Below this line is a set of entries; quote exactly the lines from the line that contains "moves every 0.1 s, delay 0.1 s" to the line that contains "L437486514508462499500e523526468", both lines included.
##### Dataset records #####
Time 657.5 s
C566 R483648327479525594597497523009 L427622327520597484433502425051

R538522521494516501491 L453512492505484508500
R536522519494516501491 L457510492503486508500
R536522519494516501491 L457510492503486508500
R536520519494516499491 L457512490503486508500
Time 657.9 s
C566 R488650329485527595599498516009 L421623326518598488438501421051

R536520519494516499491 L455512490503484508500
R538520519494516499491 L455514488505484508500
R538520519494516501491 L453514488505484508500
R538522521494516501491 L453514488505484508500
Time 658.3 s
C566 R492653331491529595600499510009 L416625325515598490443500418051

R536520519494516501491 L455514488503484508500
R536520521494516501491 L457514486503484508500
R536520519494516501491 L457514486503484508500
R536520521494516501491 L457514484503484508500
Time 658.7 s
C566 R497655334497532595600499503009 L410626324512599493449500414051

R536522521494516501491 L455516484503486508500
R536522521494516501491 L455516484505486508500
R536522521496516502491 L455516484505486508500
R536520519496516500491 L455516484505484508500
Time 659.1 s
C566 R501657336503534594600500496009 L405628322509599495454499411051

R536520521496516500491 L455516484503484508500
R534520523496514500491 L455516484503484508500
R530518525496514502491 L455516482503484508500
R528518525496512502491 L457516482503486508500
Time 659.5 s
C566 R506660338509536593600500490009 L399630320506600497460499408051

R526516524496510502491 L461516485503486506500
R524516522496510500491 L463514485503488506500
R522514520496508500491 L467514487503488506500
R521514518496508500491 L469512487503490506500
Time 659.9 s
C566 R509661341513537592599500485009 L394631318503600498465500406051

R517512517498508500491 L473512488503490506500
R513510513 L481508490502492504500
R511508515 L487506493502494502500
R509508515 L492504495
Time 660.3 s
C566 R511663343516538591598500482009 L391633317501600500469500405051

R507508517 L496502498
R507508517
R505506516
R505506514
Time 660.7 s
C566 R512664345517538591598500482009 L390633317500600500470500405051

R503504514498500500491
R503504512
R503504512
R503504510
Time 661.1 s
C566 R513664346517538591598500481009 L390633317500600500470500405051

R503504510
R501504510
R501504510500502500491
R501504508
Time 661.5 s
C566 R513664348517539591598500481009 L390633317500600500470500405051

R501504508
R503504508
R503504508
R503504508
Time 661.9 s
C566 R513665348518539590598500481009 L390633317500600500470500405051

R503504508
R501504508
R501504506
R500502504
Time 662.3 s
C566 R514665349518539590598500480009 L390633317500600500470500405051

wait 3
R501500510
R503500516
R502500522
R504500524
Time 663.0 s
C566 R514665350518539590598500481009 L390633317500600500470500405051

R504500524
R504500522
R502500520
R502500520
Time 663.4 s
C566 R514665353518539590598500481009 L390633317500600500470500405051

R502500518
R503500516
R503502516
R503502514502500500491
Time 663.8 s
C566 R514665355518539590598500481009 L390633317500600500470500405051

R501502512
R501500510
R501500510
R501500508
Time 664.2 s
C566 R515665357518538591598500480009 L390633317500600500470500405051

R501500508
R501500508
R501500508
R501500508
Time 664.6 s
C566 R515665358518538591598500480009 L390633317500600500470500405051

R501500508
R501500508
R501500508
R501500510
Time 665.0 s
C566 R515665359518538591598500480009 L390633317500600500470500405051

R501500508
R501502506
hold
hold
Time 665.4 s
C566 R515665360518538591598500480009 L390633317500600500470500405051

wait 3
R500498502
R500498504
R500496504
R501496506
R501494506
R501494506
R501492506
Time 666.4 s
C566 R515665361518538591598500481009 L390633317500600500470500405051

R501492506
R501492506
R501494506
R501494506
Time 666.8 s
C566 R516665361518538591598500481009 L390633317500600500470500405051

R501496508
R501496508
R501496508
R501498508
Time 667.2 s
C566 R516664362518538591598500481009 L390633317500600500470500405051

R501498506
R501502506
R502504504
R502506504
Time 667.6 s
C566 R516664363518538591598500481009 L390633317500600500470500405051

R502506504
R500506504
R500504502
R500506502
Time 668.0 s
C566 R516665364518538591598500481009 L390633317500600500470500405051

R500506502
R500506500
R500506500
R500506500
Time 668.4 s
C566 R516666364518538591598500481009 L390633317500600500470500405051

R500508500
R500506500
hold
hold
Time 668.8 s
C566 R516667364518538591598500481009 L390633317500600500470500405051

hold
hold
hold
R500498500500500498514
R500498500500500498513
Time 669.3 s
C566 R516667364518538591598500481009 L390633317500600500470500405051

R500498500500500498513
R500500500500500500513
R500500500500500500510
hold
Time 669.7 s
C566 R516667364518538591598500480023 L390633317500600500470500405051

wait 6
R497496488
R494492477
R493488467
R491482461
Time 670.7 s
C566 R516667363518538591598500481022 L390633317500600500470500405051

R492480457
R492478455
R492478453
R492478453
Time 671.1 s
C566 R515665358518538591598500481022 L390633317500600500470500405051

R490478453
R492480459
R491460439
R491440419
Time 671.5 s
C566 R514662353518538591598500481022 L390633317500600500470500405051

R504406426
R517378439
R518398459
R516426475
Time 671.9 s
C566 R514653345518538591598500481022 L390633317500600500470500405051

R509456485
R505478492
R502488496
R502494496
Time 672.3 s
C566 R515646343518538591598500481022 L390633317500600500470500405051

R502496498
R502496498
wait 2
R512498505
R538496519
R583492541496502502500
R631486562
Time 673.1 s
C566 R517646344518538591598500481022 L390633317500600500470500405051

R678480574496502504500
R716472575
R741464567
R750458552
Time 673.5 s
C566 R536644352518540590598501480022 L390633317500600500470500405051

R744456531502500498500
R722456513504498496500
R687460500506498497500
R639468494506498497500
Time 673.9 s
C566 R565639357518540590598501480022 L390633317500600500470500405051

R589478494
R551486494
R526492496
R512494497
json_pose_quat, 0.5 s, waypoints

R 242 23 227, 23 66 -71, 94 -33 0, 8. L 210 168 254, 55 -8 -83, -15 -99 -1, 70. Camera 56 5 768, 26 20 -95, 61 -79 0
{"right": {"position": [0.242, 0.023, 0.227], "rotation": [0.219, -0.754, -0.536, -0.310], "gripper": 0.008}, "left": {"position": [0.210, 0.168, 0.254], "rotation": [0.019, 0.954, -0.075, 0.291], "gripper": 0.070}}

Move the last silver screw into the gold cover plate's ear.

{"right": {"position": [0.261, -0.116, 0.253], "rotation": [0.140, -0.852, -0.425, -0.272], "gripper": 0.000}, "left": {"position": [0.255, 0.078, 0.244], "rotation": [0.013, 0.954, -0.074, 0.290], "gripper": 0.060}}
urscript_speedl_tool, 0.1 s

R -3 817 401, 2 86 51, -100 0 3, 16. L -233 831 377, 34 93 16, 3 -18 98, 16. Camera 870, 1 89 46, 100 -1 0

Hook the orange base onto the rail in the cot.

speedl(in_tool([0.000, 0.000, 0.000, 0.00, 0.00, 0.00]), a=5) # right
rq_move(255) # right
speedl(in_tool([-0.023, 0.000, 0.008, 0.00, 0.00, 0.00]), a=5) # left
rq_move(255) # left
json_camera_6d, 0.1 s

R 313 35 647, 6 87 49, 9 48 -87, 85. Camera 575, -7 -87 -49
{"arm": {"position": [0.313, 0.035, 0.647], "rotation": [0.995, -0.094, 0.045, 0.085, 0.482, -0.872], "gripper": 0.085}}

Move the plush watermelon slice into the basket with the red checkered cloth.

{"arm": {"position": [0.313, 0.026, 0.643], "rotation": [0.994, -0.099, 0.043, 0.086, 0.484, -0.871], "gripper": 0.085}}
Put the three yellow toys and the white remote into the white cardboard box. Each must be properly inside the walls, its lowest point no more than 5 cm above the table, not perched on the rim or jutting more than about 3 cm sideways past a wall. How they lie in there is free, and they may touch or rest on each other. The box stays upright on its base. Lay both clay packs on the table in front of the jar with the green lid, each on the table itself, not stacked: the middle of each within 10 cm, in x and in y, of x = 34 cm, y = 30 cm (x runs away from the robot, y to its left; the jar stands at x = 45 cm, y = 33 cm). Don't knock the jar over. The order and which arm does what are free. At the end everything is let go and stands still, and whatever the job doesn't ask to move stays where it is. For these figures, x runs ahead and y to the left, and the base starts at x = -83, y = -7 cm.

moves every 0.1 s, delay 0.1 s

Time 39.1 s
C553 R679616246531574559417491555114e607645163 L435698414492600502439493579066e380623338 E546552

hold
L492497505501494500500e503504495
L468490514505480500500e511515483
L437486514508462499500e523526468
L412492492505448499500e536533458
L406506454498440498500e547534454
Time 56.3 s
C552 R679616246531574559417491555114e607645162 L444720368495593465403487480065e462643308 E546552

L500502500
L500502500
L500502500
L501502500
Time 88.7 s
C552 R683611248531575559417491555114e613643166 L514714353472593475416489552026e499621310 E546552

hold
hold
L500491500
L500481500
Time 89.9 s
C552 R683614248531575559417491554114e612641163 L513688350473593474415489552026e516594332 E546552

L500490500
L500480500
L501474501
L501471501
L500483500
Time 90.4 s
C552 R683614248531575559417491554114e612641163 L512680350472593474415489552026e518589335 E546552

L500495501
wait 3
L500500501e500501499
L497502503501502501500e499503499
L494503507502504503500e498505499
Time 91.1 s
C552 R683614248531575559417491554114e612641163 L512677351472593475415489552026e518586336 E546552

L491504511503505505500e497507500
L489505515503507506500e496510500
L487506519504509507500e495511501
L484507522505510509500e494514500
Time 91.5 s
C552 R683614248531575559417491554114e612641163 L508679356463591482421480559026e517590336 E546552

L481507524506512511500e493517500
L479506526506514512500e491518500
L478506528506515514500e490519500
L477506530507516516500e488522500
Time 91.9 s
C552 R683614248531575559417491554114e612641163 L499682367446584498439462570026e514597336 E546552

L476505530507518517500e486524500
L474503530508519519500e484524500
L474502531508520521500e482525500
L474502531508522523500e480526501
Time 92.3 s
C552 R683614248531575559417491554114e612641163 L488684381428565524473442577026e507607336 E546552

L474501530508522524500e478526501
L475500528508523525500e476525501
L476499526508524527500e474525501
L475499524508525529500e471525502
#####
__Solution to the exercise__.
moves every 0.1 s, delay 0.1 s

Time 39.1 s
C553 R679616246531574559417491555114e607645163 L435698414492600502439493579066e380623338 E546552

hold
L492497505501494500500e503504495
L468490514505480500500e511515483
L437486514508462499500e523526468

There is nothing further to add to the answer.